Hicham Belkacem, pilote d’essai, ainsi que Azzeddine Aïssou, pilote-instructeur de Béjaïa qui exerce actuellement à Aurès-Aviation (Batna), ont procédé aux premiers tests de cet aéronef de conception algérienne. «Si la première journée a été consacrée au roulage sur piste, le lendemain, ce fut une journée décisive pour le pilote d’essai et son conseiller, le pilote-instructeur, de décider de prendre les airs», soulignent les membres de l’aéro-club.

Ainsi, après la reprise des essais de roulage pour confirmer les actions correctives découlant des réserves relevées la veille, le pilote d’essai a conclu que le deltaplane présentait toutes les garanties pour entamer son envol. «Un rendez-vous final est prévu dans les jours qui viennent pour entamer le baptême de l’air de cet aéronef», ajoutent-ils.

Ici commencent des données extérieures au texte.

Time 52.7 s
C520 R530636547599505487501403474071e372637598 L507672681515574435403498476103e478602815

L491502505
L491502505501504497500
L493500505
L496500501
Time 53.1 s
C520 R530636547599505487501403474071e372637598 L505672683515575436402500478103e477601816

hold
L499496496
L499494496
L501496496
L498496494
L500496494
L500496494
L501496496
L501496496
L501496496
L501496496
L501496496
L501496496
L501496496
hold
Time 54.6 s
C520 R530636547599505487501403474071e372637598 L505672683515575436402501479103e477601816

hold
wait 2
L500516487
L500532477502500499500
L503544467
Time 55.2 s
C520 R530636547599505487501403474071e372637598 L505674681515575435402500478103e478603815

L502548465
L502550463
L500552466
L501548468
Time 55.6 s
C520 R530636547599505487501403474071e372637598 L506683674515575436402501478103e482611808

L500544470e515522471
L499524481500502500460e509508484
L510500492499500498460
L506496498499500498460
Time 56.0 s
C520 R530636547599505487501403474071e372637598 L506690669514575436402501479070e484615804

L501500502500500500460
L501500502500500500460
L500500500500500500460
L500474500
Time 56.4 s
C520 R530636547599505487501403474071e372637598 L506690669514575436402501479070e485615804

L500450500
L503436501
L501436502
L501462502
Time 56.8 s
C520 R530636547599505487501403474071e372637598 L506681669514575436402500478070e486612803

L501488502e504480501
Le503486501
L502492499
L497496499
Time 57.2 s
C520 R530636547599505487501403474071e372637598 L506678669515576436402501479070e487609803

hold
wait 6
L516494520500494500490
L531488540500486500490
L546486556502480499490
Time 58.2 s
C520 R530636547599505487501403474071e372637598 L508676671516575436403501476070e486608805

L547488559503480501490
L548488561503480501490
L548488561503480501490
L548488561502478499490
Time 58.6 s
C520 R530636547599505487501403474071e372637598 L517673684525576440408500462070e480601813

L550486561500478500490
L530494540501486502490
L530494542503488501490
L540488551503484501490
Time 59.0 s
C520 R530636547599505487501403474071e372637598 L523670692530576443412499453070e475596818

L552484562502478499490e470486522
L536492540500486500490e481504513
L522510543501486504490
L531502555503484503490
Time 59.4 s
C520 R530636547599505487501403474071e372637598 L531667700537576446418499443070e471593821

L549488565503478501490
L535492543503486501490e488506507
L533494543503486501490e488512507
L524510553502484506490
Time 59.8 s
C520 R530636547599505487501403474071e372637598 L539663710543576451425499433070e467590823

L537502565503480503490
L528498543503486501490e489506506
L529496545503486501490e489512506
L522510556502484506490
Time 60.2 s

Il y a lieu de préciser qu’au cas où cet aéronef sera homologué par les autorités compétentes (l’organisme Vérital), il sera d’une utilité capitale aux aéroclubs d’Algérie qui souffrent énormément du manque d’un matériel volant en raison des coûts élevés des avions légers, même ceux fabriqués localement, alors que la fabrication de ce type d’aéronef, qu’il soit à trois axes ou pendulaire, peut servir d’appoint positif à l’économie nationale et à la dizaine d’aéroclubs que compte le pays.

Pour le docteur Kechida, directeur de la plateforme technologique du Centre de recherche des technologies industrielles de Bous Ismaïl, l’aéroclub de Sidi Bel Abbès est en passe de «devenir un lieu de convergence pour tous les essais des nouvelles innovations de la plateforme aéronautique». Selon lui, outre les essais consacrés aux deltaplanes, des tests d’atterrissage automatique de drones sont prévus dans les prochains jours à Sidi Bel Abbès. Rappelons que le CRTI n’en est pas à sa première expérience au niveau de Sidi Bel Abbes, où, depuis peu, l’université Djillali Liabes a mis sur pied un département d’aéronautique. «L’aéroclub de Sidi Bel Abbès attire aujourd’hui des étudiants en aéronautique de tout le pays. Nous espérons que les pouvoirs publics appuient les efforts de formation et de recherche dans un domaine qui peut ouvrir d’énormes perspectives économiques à la région», confient nos interlocuteurs.